One simple optimization is automatically recreating the table once it accumulates too many tombstones. Erase now occurs in amortized constant time, but we already tolerate that for insertion, so it shouldn’t be a big deal. Let’s implement a table that re-creates itself after erase has been called \(\frac{N}{2}\) times.

Compared to naive linear probing:

Clearing the tombstones dramatically improves missing key queries, but they are still pretty slow. It also makes erase slower at 50% load—there aren’t enough tombstones to make up for having to recreate the table. Rehashing also does nothing to mitigate long probe sequences for existing keys.

Erase: Backward Shift

Actually, who says we need tombstones? There’s a little-taught, but very simple algorithm for erasing keys that doesn’t degrade performance or have to recreate the table.

When we erase a key, we don’t know whether the lookup algorithm is relying on our bucket being filled to find keys later in the table. Tombstones are one way to avoid this problem. Instead, however, we can guarantee that traversal is never disrupted by simply removing and reinserting all following keys, up to the next empty bucket.

Note that despite the name, we are not simply shifting the following keys backward. Any keys that are already at their optimal index will not be moved. For example:

After implementing backward-shift deletion, we can compare it to linear probing with rehashing:

Naturally, erasures become significantly slower, but queries on missing keys now have reasonable behavior, especially at 50% load. In fact, at 50% load, this table already beats the performance of equal-memory separate chaining in all four metrics. But, we can still do better: a 50% load factor is unimpressive, and max probe lengths are still very high compared to separate chaining.

You might have noticed that neither of these upgrades improved average probe length for existing keys. That’s because it’s not possible for linear probing to have any other average!

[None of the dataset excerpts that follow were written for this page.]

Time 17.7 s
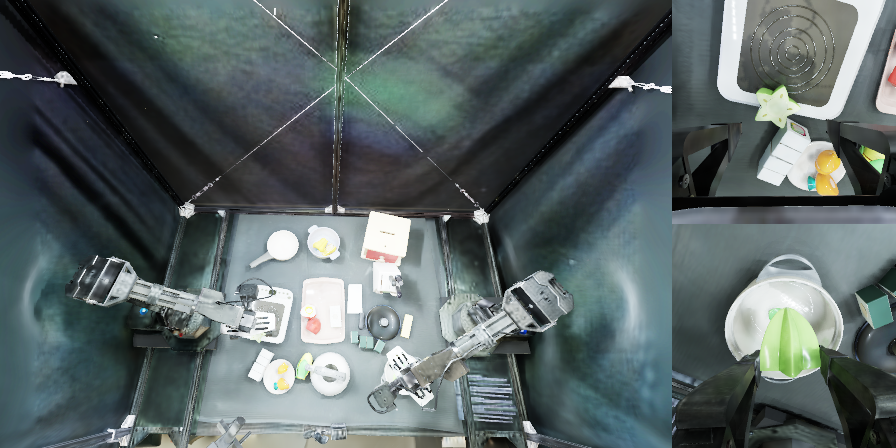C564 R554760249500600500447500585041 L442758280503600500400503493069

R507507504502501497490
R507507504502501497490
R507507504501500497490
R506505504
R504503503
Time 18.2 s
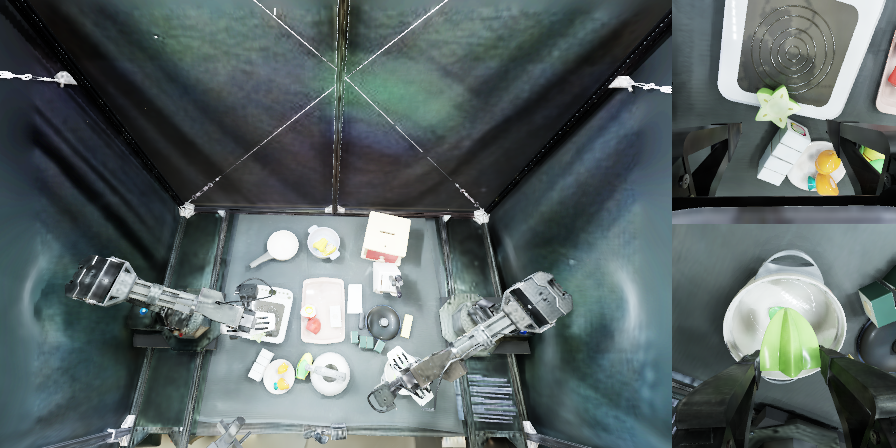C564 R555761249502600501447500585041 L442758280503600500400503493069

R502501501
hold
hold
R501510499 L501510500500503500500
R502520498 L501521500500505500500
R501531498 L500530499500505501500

Think about why that is—it’ll be interesting later.

Quadratic Probing

Quadratic probing is a common upgrade to linear probing intended to decrease average and maximum probe lengths.

In the linear case, a probe of length \(n\) simply queries the bucket at index \(h(k) + n\). Quadratic probing instead queries the bucket at index \(h(k) + \frac{n(n+1)}{2}\). Other quadratic sequences are possible, but this one can be efficiently computed by adding \(n\) to the index at each step.

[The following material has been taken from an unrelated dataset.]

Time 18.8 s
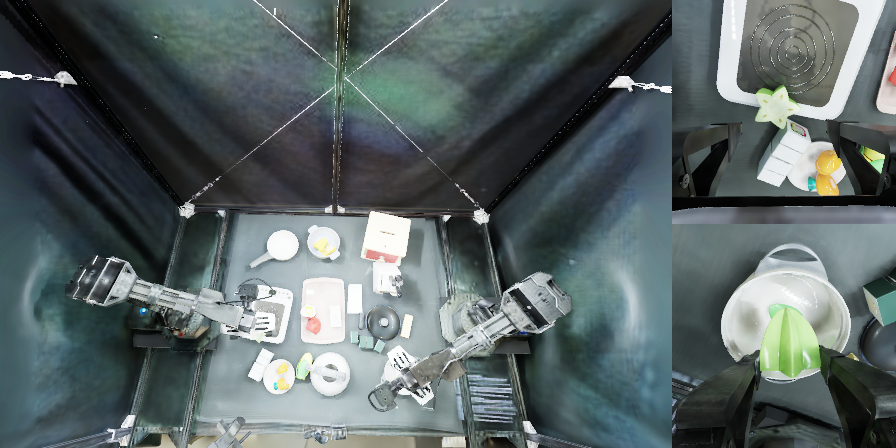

Each operation must be updated to use our new probe sequence, but the logic is otherwise almost identical:

There are a couple subtle caveats to quadratic probing:

• Although this specific sequence will touch every bucket in a power-of-two table, other sequences (e.g. \(n^2\)) may not. If an insertion fails despite there being an empty bucket, the table must grow and the insertion is retried.
• There actually is a true deletion algorithm for quadratic probing, but it’s a bit more involved than the linear case and hence not reproduced here. We will again use tombstones and rehashing.

After implementing our quadratic table, we can compare it to linear probing with rehashing:

As expected, quadratic probing dramatically reduces both the average and worst case probe lengths, especially at high load factors. These gains are not quite as impressive when compared to the linear table with backshift deletion, but are still very significant.

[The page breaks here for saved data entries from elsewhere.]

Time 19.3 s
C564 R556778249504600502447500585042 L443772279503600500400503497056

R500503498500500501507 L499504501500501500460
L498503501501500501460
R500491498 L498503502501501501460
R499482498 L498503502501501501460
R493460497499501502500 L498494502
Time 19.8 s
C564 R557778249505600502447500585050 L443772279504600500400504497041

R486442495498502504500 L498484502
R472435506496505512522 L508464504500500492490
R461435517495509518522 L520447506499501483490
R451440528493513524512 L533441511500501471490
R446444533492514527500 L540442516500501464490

Reducing the average probe length improves the average performance of all queries. Erasures are the fastest yet, since quadratic probing quickly finds the element and marks it as a tombstone. However, beyond 50% load, maximum probe lengths are still pretty concerning.

Double Hashing

Double hashing purports to provide even better behavior than quadratic probing. Instead of using the same probe sequence for every key, double hashing determines the probe stride by hashing the key a second time. That is, a probe of length \(n\) queries the bucket at index \(h_1(k) + n*h_2(k)\)

• If \(h_2\) is always co-prime to the table size, insertions always succeed, since the probe sequence will touch every bucket. That might sound difficult to assure, but since our table sizes are always a power of two, we can simply make \(h_2\) always return an odd number.
• Unfortunately, there is no true deletion algorithm for double hashing. We will again use tombstones and rehashing.

So far, we’ve been throwing away the high bits our of 64-bit hash when computing table indices. Instead of evaluating a second hash function, let’s just re-use the top 32 bits: \(h_2(k) = h_1(k) >> 32\).

After implementing double hashing, we may compare the results to quadratic probing with rehashing:

Double hashing succeeds in further reducing average probe lengths, but max lengths are more of a mixed bag. Unfortunately, most queries now traverse larger spans of memory, causing performance to lag quadratic hashing.

Robin Hood Linear Probing

So far, quadratic probing and double hashing have provided lower probe lengths, but their raw performance isn’t much better than linear probing—especially on missing keys. Enter Robin Hood linear probing. This strategy drastically reins in maximum probe lengths while maintaining high query performance.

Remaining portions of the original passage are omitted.